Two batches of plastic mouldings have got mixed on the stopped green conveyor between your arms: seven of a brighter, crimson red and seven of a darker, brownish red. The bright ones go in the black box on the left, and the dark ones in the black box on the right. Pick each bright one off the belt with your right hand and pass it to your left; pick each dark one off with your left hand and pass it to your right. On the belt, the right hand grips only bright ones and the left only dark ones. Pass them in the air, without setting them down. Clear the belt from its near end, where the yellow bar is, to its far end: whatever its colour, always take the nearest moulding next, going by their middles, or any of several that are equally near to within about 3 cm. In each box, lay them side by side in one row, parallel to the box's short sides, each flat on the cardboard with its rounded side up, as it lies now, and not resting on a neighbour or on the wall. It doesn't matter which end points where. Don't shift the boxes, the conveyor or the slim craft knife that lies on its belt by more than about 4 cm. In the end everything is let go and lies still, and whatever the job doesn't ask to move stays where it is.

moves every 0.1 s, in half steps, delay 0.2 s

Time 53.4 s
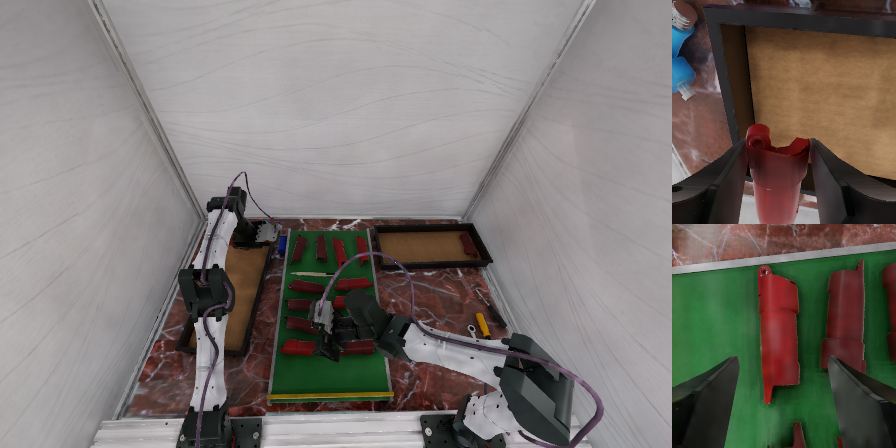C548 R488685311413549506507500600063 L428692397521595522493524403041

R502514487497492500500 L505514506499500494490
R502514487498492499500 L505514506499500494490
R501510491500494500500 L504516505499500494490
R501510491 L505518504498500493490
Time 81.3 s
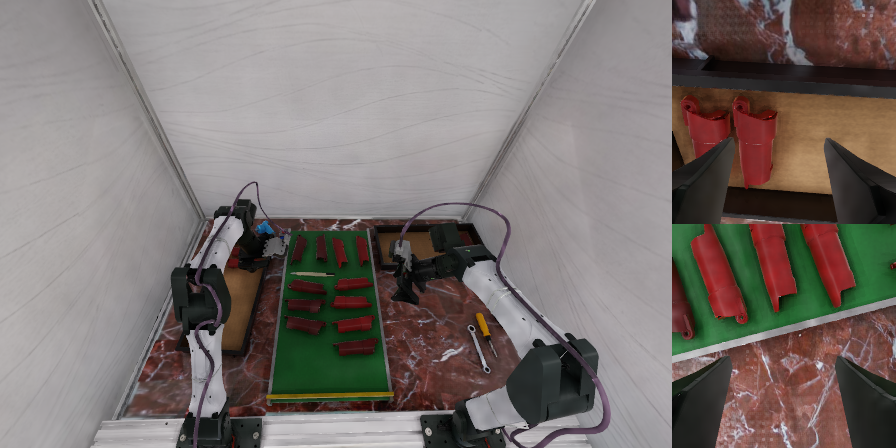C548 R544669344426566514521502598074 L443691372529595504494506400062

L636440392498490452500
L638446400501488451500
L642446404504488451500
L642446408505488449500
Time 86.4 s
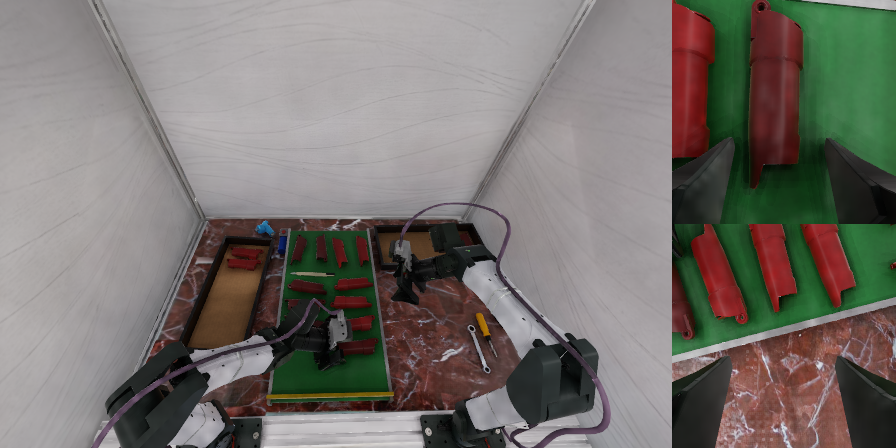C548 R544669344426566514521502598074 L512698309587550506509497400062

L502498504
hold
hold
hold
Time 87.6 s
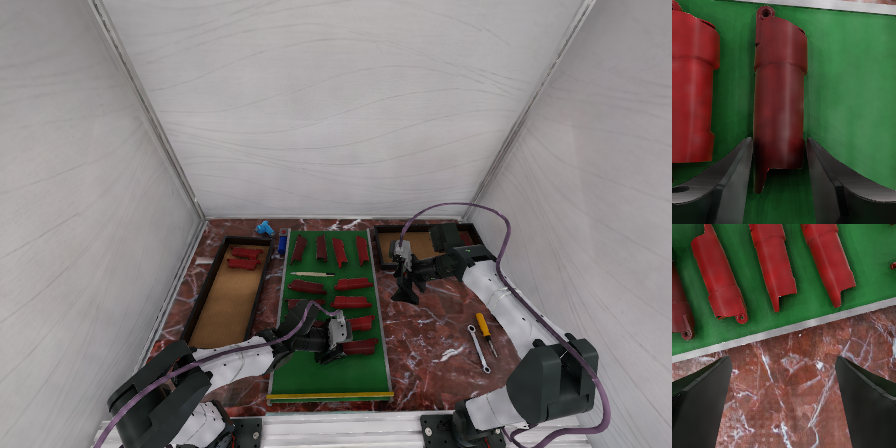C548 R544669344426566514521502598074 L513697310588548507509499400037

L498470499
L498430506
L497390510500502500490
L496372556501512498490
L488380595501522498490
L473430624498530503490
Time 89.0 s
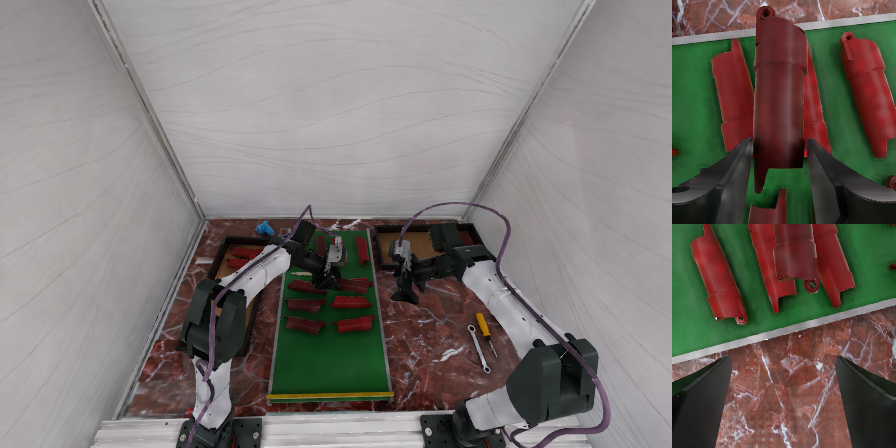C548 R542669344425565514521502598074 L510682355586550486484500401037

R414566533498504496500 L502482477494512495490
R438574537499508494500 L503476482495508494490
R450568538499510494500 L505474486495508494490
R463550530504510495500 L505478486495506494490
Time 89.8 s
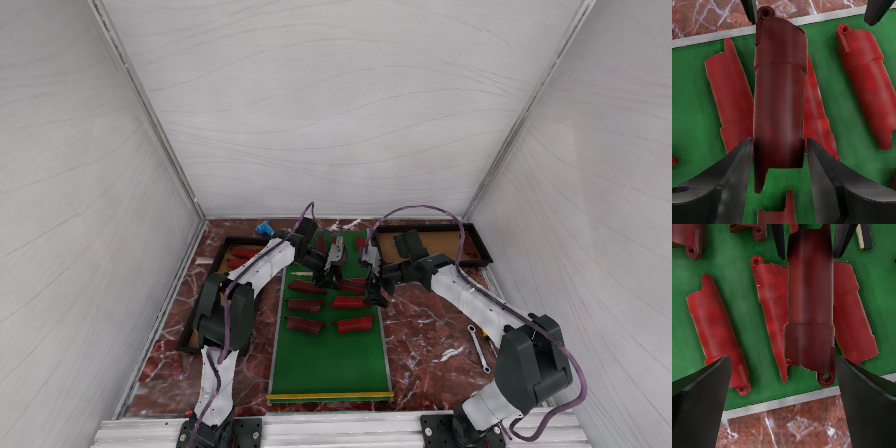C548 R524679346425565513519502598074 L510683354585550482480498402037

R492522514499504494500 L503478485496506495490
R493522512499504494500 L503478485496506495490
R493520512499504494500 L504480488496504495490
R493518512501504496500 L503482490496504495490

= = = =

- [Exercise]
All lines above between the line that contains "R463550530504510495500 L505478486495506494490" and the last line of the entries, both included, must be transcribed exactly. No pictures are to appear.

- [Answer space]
R463550530504510495500 L505478486495506494490
Time 89.8 s
C548 R524679346425565513519502598074 L510683354585550482480498402037

R492522514499504494500 L503478485496506495490
R493522512499504494500 L503478485496506495490
R493520512499504494500 L504480488496504495490
R493518512501504496500 L503482490496504495490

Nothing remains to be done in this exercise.